Uma vez recebido o golpe de que a oposição ganhou as eleições, o bunker do regime foi recuperando terreno diante dos setores liberais, que pretendem fazer uma transição compactuada, sem revanchismo. O plano do núcleo imobilista está sendo aplicado a dedo: reter o máximo possível os resultados das eleições presidenciais -hoje faz nove dias que se realizaram e nem sequer se conhece o número de participação-, esperar que os observadores e jornalistas estrangeiros deixem o país, atrasar em meses o segundo turno -deveria ser em 19 de abril- e mobilizar militares, policiais, milícias da juventude do partido do governo (ZANU-PF) e batalhões de veteranos de guerra até o último rincão do território.

“A oposição nunca havia entrado nas zonas rurais, mas desta vez deixaram que fizesse campanha e conseguiu resultados muito bons”, indica Ellen, ativista de direitos humanos que depois das eleições foi interrogada pela polícia. “Recebemos continuamente informações de que nas zonas rurais já estão fustigando todos os suspeitos de ter votado na oposição”, acrescenta.

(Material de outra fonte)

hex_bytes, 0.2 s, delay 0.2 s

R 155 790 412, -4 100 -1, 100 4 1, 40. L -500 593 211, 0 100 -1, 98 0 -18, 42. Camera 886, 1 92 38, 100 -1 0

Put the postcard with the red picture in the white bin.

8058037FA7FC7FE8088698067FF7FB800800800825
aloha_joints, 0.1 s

O jornal do regime deu no domingo outra prova de que os setores mais recalcitrantes tomaram as rédeas com o apoio do exército. Apesar do próprio ZANU-PF ter admitido na sexta-feira (04/04) que haverá segundo turno, o jornal afirma que o partido vai impugnar os resultados de algumas circunscrições -que só os membros do politburo conhecem, porque ainda não foram divulgados- porque foram detectadas “irregularidades” na apuração. Também vai impugnar 16 assentos do Parlamento, com o que seus dirigentes esperam recuperar o controle da Câmara, que foi arrebatado pelos cidadãos.

O cínico gesto de denunciar um organismo ferreamente controlado pelo governo pretende sobretudo adiar o segundo turno. A lei define três semanas de prazo para que seja realizado, mas Mugabe quer retardá-lo em pelo menos três meses. Impugnar resultados que ainda não foram divulgados é uma das tramas para conseguir isso.

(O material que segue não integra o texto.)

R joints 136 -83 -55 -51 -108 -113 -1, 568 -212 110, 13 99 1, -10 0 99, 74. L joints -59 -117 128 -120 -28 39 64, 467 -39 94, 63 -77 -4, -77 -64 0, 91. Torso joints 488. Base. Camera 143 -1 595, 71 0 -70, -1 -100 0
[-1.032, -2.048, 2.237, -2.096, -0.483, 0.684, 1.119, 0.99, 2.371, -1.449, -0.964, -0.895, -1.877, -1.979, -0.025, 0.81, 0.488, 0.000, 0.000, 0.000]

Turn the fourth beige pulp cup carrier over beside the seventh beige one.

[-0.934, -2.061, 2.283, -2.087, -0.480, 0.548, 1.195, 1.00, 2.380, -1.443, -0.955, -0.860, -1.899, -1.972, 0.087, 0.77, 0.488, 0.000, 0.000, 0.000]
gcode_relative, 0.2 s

O Movimento Democrático para a Mudança (MDC, em inglês, de oposição) também foi ontem aos tribunais para exigir que os resultados sejam divulgados imediatamente. “Como a oposição foi aos tribunais, temos a obrigação de esperar que se pronuncie antes de anunciar qualquer coisa”, explicou no domingo um porta-voz do organismo oficial (ZEC), que acrescentou: “Além disso, ainda estamos recebendo e analisando dados que chegam das circunscrições”.

Várias unidades de polícia antidistúrbios patrulhavam ontem o centro de Harare, em meio à indiferença da população, que aproveitava o domingo passeando nas ruas e desfrutando o sol, completamente alheia à agitação política.

Harare é um feudo da oposição, mas as pessoas aguardam com calma e paciência infinita tanto a divulgação dos resultados como sua vez nas intermináveis filas que se formam todos os dias diante dos caixas automáticos para sacar notas que servem muito pouco, com uma inflação de 100.000%. Na Espanha, por muito menos se teria chegado às vias de fato. Mas muitos zimbabuanos acreditam ver na distância o fim do túnel e decidiram que é melhor ficar quietos. Pelo menos por enquanto.

“El País”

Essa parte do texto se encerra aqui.